Essentially, whilst the rebuild was in progress no disk io or even /sys
and /proc io could be done then a flurry of excitement and then back to
the freeze.

I then remembered that I could change schedulers on the disks and so did
the following (having read cfq is a nice choice):

echo cfq >/sys/block/sda/queue/scheduler
echo cfq >/sys/block/sdb/queue/scheduler

And the system became usable right after the commends were allowed to
pass through. Whilst the load (when I could get a reading) was 8+ before
it now hangs around 0.8-1 and the system is very responsive. The rebuild
speed is slower now; 25k vs 40-50k before.

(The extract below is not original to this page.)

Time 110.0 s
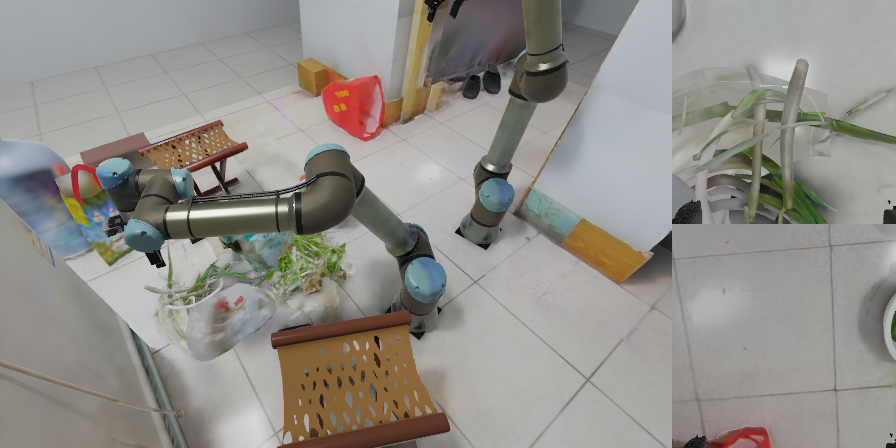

So, does my hardware suck and AS is pushing it beyond its limits or is
AS unsuitable for the task I am putting it through or is AS buggy and
all should be well with it?

--
"To the extent that we overreact, we proffer the terrorists the
greatest tribute."
- High Court Judge Michael Kirby


2005-12-18 23:37:11

by NeilBrown

[permalink] [raw]
Subject: Re: anticipatory scheduler and raid rebuild

On Tuesday December 13, [email protected] wrote:
> I'll be able to play a bit more with this later but for now I thought
> I'd toss it into the wilderness.

Thanks.

>
> I had jsut setup a nice little server with WD 10k drives and s/w raid 1.
> The kernel is 2.6.14.3. The CPU is a p4 3Ghz and it's an Intel 82875P
> chipset. In order to test that it'll build ok with missing disks I
> pulled one out, booted, shutdown, put it back in and rebooted. I then
> went on to try and get one of the raids to rebuild with:
>
> mdadm --manage -a /dev/md6 /dev/sdb8
>
> And then the server slowed to a crawl. Well not even that. It slowed to
> the point of freezing and occasionally stuttering with activity other
> then the rebuild. I got a similar reaction when it was rebuilding
> it.

I've heard reports of this sort of thing before I think, but I'm
wondering why I never experience it.
What sort of drives do you have? What controller?
What filesystem are you running over the raid1?

>
> So, does my hardware suck and AS is pushing it beyond its limits or is
> AS unsuitable for the task I am putting it through or is AS buggy and
> all should be well with it?

I suspect it is an odd interaction between md/raid1/rebuild and AS.
AS tries to guess how a process is behaving and the raid1/rebuild
process probably is confusing it. But it is hard to say how until I
can reproduce it.

NeilBrown

2005-12-19 01:17:59

by CaT

[permalink] [raw]
Subject: Re: anticipatory scheduler and raid rebuild

On Mon, Dec 19, 2005 at 10:36:53AM +1100, Neil Brown wrote:
> > mdadm --manage -a /dev/md6 /dev/sdb8
> >
> > And then the server slowed to a crawl. Well not even that. It slowed to
> > the point of freezing and occasionally stuttering with activity other
> > then the rebuild. I got a similar reaction when it was rebuilding
> > it.
>
> I've heard reports of this sort of thing before I think, but I'm
> wondering why I never experience it.
> What sort of drives do you have? What controller?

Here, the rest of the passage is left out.